А от объекта к объекту чуть ли не бегом носится группа военных и гражданских лиц во главе с низкорослым, упитанным генералом. Судя по почтительным, а порой откровенно заискивающим манерам постоянно отстающей от него свиты ясно, что он здесь не просто командир, а строгий и грозный начальник.

— Кровати ни к черту! — неожиданно тонким голосом закричал генерал и грохнулся на матрац. Пружины жалобно заныли и с прощальным скрежетом превратились в бесформенно скрученную проволоку. — Ну что? По себе выбирал, да?! — почти по-бабьи завизжал он на тощего, зеленовато-желтого полковника. — А ну-ка ляг! Ляг, я тебе говорю! — еще звонче завизжал он.

С обреченным лицом приговоренного полковник упал на кровать. Пружины даже не скрипнули.

— Ясное дело, по себе! — хохотнул генерал. — Американцы — не тебе чета. Они росли на тушенке и шоколаде. Слушай, а почему ты такой тощий? — издевательски-проникновенно спросил он. — Всю войну по тылам, жратвы от пуза, а ты… Или по бабам бегаешь? Все силы на них?

— Язвенник я, — виновато улыбнулся полковник. — Так что не в коня корм.

— Эх ты, кляча водовозная, — снисходительно похлопал он полковника по узкой спине. — Ладно, я тебя вылечу, я знаю, как… Банку меда на литр спирта — и по столовой ложке сто раз в день. Не поправишься за два месяца, отправлю в Магадан, будешь служить там.

— Я поправлюсь, — презирая себя, заискивающе улыбнулся полковник. И вдруг, набравшись духу, совсем другим тоном добавил: — Или сдохну!

— Ну-ну, это ты брось! Живи! Но койки замени. Сегодня же. Сетки достань панцирные, чтобы не стыдно было перед союзниками. Найдешь?

— Да я всю Одессу переверну!

— Он тебе поможет, — поманил генерал чернявого человека в шляпе. — Ты из исполкома?
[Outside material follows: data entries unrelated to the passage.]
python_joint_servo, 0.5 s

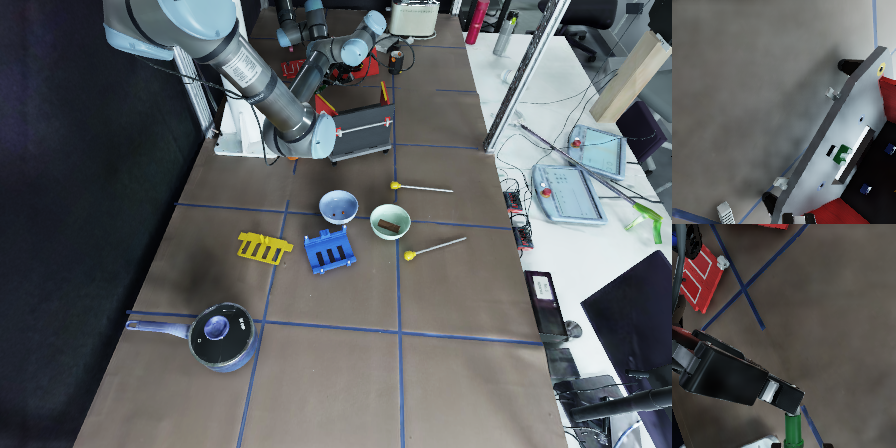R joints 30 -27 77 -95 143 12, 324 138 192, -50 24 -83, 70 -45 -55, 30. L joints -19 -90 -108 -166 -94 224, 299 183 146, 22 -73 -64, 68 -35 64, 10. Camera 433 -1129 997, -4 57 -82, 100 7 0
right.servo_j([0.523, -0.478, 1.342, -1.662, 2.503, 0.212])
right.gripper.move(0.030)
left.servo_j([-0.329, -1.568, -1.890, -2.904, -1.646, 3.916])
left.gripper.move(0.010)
Вот и шуруй. Можешь от моего имени. Теперь — к тебе! — подозвал он огромного, тучного майора.

Тот достойно кивнул и повел комиссию к самому большому зданию, нелепо размалеванному красно-белыми полосами с разбросанными там и сям звездами.

— Вот дьявол, а! — восхищенно поцокал генерал. — Даже цвета американского флага предусмотрел. Учитесь! Сколько ни пытался нагрянуть к нему неожиданно, никогда не мог застать врасплох — всегда-то у него все в ажуре. Особенно обслуга! — плотоядно облизнулся генерал.
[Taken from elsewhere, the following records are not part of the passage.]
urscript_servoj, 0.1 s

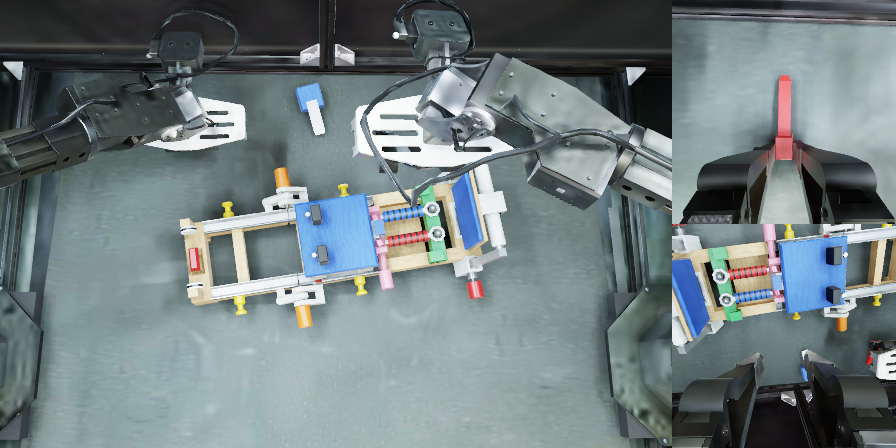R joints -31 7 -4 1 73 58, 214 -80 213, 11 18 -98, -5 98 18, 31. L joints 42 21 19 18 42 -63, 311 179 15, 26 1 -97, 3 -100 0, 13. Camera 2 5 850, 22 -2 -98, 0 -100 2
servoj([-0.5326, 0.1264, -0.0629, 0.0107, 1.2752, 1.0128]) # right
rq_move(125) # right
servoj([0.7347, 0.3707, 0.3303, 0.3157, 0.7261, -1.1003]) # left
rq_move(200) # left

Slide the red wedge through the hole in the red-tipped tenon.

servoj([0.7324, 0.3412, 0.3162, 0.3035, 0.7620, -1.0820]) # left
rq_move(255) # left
У входа в столовую, увенчанную броской вывеской на английском и русском языках «Ресторан Дружба», генерала встретила пышущая здоровьем толстушка с хлебом-солью и хрустальным фужером водки.
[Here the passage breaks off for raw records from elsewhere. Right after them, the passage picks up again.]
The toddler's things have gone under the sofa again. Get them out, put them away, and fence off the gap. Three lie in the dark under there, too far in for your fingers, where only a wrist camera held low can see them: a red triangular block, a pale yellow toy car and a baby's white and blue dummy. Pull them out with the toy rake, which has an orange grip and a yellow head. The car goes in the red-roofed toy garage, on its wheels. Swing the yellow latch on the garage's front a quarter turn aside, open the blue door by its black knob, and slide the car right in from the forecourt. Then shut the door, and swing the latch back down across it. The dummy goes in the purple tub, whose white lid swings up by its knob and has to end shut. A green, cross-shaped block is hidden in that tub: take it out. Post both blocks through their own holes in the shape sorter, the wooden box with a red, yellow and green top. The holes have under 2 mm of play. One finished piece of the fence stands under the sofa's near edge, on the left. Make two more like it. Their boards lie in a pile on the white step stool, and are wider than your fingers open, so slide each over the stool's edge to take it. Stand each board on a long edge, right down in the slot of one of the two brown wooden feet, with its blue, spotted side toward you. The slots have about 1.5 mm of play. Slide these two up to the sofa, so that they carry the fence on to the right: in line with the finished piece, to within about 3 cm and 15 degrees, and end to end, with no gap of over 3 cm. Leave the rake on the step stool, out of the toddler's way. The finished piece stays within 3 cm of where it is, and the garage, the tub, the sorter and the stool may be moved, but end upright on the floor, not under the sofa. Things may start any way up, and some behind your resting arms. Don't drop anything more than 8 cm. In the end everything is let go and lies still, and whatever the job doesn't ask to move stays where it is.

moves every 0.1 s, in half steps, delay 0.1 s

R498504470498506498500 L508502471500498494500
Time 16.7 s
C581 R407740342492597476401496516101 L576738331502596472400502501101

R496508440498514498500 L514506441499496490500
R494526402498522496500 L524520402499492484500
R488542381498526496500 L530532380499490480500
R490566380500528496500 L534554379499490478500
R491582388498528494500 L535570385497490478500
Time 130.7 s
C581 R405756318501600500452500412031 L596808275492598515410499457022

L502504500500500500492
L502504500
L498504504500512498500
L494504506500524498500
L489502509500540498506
— Вот это по-русски! Вот это по-нашему! — расплылся в улыбке генерал.

Оттопырив волосатый мизинец, он бережно взял фужер, одним духом выпил содержимое, понюхал корочку и прямо в губы чмокнул толстушку.

— Закусь что надо! — покрутил он воображаемый ус. — Надо будет повторить.

Толкаясь и наступая друг другу на пятки, следом за генералом свита ввалилась в чистый, просторный зал. Белоснежные скатерти, вычищенные до блеска приборы, веселенькие занавески… И даже стойка бара! Туда-то и потянулась свита. Уже знакомая нам толстушка сноровисто наполняла рюмки, бокалы и стаканы, их тут же осушали, а она снова наполняла. Тон в этом действе задавал генерал.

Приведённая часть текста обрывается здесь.